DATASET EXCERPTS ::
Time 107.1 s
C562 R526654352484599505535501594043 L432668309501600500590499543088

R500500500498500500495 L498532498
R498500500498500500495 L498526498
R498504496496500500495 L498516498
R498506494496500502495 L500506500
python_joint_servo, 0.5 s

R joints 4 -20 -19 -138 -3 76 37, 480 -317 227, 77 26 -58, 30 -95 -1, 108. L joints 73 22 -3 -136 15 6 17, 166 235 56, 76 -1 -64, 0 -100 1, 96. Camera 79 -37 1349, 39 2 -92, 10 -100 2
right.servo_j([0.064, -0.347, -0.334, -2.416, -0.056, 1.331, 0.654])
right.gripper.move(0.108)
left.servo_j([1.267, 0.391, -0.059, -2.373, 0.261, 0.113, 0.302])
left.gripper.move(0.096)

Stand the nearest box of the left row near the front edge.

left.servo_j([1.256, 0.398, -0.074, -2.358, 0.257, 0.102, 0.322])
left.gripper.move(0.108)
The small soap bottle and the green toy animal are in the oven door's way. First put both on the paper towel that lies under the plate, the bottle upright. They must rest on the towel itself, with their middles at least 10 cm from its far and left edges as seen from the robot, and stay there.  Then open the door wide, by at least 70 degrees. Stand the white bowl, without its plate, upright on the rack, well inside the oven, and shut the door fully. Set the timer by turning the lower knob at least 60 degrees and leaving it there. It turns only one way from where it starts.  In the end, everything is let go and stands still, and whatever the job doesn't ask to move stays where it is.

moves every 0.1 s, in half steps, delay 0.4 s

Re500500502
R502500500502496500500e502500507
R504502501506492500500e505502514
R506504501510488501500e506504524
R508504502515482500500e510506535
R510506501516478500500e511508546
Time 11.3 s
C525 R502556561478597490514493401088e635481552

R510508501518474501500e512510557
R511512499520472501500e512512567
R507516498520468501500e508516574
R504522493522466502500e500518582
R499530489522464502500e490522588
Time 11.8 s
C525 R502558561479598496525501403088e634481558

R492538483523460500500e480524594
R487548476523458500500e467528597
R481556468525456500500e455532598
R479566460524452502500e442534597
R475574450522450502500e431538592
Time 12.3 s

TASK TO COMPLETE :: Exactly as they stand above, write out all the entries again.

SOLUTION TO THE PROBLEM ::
Time 107.1 s
C562 R526654352484599505535501594043 L432668309501600500590499543088

R500500500498500500495 L498532498
R498500500498500500495 L498526498
R498504496496500500495 L498516498
R498506494496500502495 L500506500
python_joint_servo, 0.5 s

R joints 4 -20 -19 -138 -3 76 37, 480 -317 227, 77 26 -58, 30 -95 -1, 108. L joints 73 22 -3 -136 15 6 17, 166 235 56, 76 -1 -64, 0 -100 1, 96. Camera 79 -37 1349, 39 2 -92, 10 -100 2
right.servo_j([0.064, -0.347, -0.334, -2.416, -0.056, 1.331, 0.654])
right.gripper.move(0.108)
left.servo_j([1.267, 0.391, -0.059, -2.373, 0.261, 0.113, 0.302])
left.gripper.move(0.096)

Stand the nearest box of the left row near the front edge.

left.servo_j([1.256, 0.398, -0.074, -2.358, 0.257, 0.102, 0.322])
left.gripper.move(0.108)
The small soap bottle and the green toy animal are in the oven door's way. First put both on the paper towel that lies under the plate, the bottle upright. They must rest on the towel itself, with their middles at least 10 cm from its far and left edges as seen from the robot, and stay there.  Then open the door wide, by at least 70 degrees. Stand the white bowl, without its plate, upright on the rack, well inside the oven, and shut the door fully. Set the timer by turning the lower knob at least 60 degrees and leaving it there. It turns only one way from where it starts.  In the end, everything is let go and stands still, and whatever the job doesn't ask to move stays where it is.

moves every 0.1 s, in half steps, delay 0.4 s

Re500500502
R502500500502496500500e502500507
R504502501506492500500e505502514
R506504501510488501500e506504524
R508504502515482500500e510506535
R510506501516478500500e511508546
Time 11.3 s
C525 R502556561478597490514493401088e635481552

R510508501518474501500e512510557
R511512499520472501500e512512567
R507516498520468501500e508516574
R504522493522466502500e500518582
R499530489522464502500e490522588
Time 11.8 s
C525 R502558561479598496525501403088e634481558

R492538483523460500500e480524594
R487548476523458500500e467528597
R481556468525456500500e455532598
R479566460524452502500e442534597
R475574450522450502500e431538592
Time 12.3 s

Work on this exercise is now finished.